Once taught primarily to college-bound students, algebra is now recognized as a critical “gateway” course for all students. “It’s considered the entrée into higher math, the hard sciences, even into university study itself,” explains Peter Braunfeld, professor emeritus of mathematics at the University of Illinois at Urbana-Champaign. “It’s become the difference between getting in and being left out.”
Algebra is a powerful tool of symbolic thought, one that reduces relationships to their essentials. The capacity for such abstract thought is common to all people from early childhood on, contend Faye Ruopp and E. Paul Goldenberg in their introduction to EDC’s new math curriculum, Impact Mathematics, published by Everyday Learning Corporation.
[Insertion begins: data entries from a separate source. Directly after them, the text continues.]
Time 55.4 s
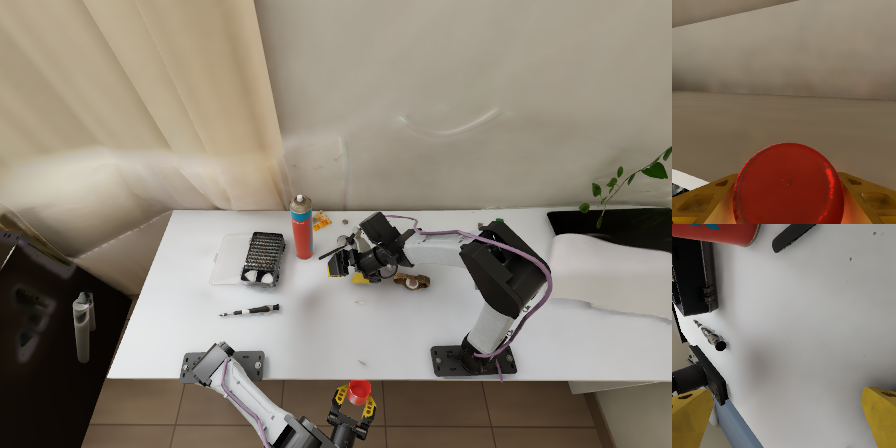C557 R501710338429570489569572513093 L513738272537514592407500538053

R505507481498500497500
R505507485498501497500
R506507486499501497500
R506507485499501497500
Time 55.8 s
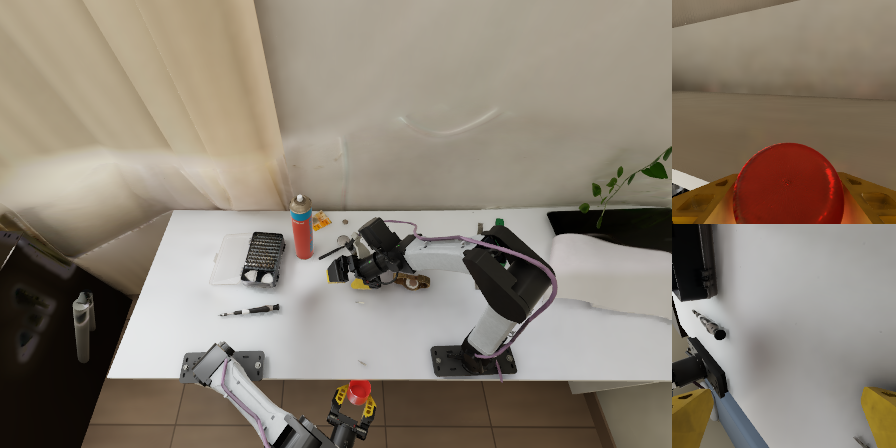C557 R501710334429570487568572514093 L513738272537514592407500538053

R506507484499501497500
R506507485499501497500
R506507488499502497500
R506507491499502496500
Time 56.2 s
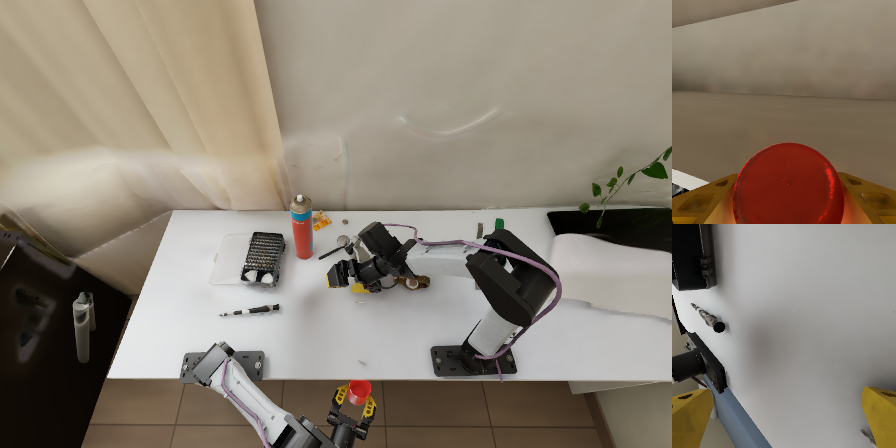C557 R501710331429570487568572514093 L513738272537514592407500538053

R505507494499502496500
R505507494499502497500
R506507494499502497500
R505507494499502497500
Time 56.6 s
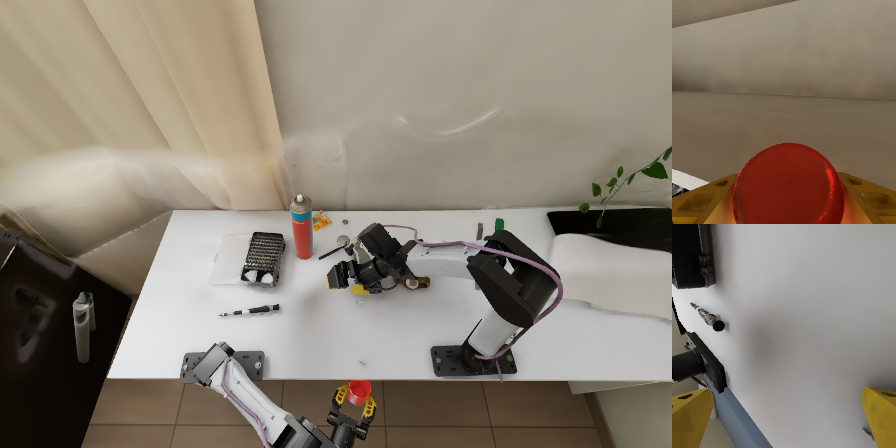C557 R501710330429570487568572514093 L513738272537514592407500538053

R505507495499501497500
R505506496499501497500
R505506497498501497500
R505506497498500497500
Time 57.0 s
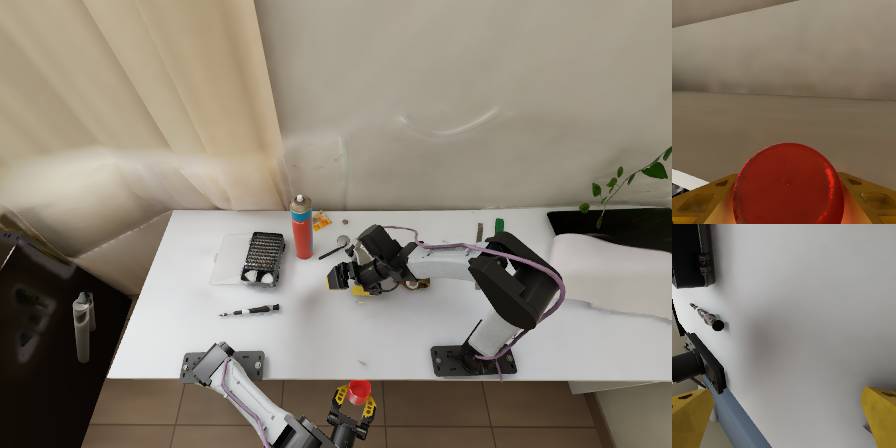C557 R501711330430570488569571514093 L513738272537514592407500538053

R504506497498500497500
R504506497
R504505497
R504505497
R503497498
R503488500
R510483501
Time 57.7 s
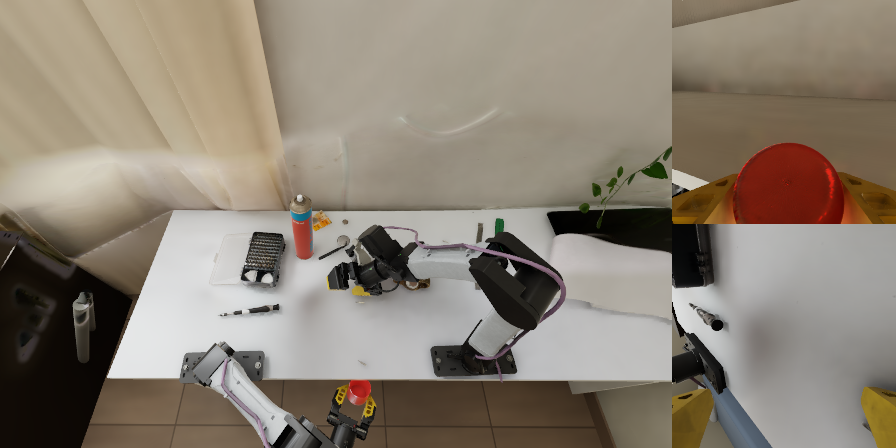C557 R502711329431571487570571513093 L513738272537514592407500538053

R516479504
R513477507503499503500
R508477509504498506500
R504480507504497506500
A child understands, for instance, that his or her older sibling will always be older, and always by the same number of years—a relationship that could be expressed symbolically as x = y + n, where n is the difference in years between ages x and y.
Most students do develop strong algebraic ideas in elementary school, but learning to express them formally, in algebraic language, has traditionally waited for the 9th grade in the United States. Impact Mathematics capitalizes on students’ innate capacity for abstraction and weaves a full year of algebra across the three years of middle school, thereby making room for yet higher math in high school curricula.
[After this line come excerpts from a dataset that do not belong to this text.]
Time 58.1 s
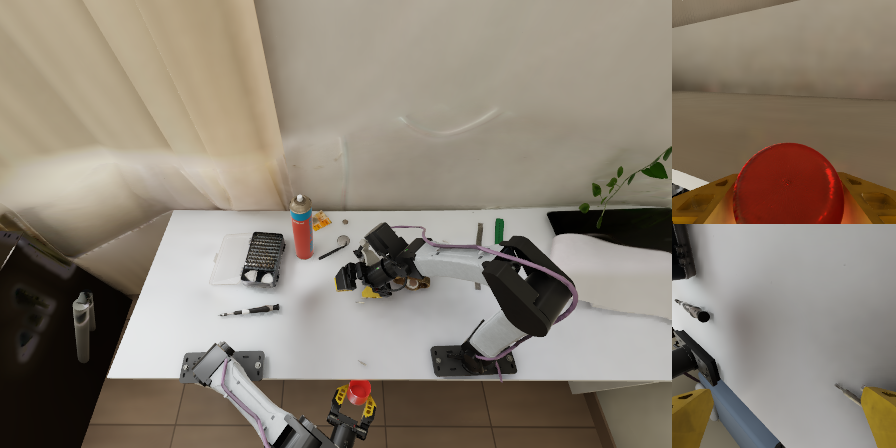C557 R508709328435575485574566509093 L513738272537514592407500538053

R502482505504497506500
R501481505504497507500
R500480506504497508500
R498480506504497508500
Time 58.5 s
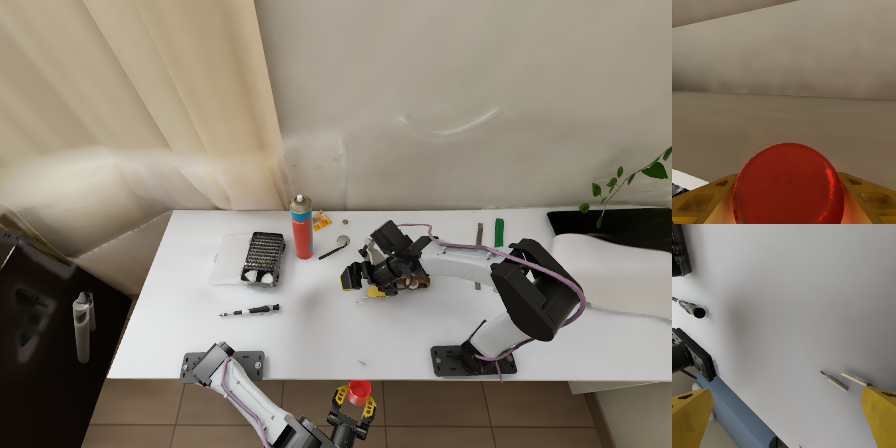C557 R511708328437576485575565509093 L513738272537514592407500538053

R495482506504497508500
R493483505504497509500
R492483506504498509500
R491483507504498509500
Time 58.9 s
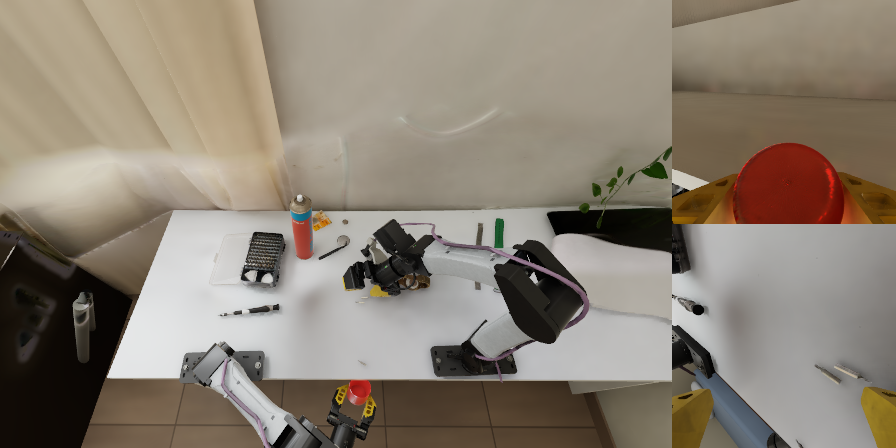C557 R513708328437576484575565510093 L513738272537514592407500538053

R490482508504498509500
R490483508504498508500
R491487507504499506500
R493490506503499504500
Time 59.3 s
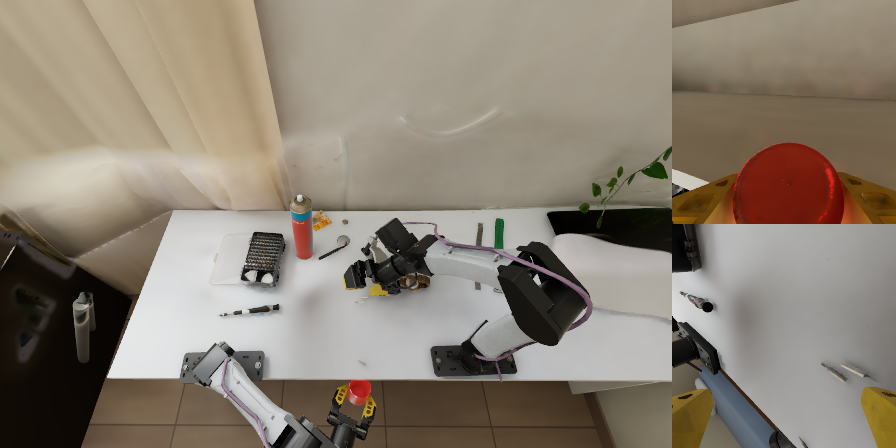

Impact’s curriculum builds on Access to Algebra, a highly successful algebra program developed in Australia to bring higher math to girls and minority students. Impact Mathematics takes the Australian program a step further, broadening the scope of the curriculum to draw connections between algebra and other facets of math such as arithmetic, geometry, and data analysis.
Developed specifically for middle school students, Impact Mathematics “places some pretty abstract ideas into a very comfortable, developmentally appropriate way of thinking for middle grade kids,” says senior project director Cindy Orrell. Relying on character and narrative to a greater extent than traditional math books, Impact Mathematics enlivens the text with cartoons of “math thinkers in action”—middle school students who make lame jokes but also think powerfully, and differently, about mathematical questions.
Presented in the format of three traditional, year-long math textbooks, the Impact Mathematics curriculum is expected to appeal to teachers as well. Structured around mathematical questions and basic principles, it offers detailed guidance to middle school teachers for whom teaching algebra may be a new venture. The curriculum also aims for a balance between conceptual thinking and skill-building. “There isn’t the endless, stifling drill that you and I may have known as youngsters,” says Braunfeld, who served as the project’s chief consultant. “It’s more of a middle way.”
The Everyday Learning Corporation has published the 7th and 8th grade modules of Impact Mathematics; the 6th grade module will be out this fall.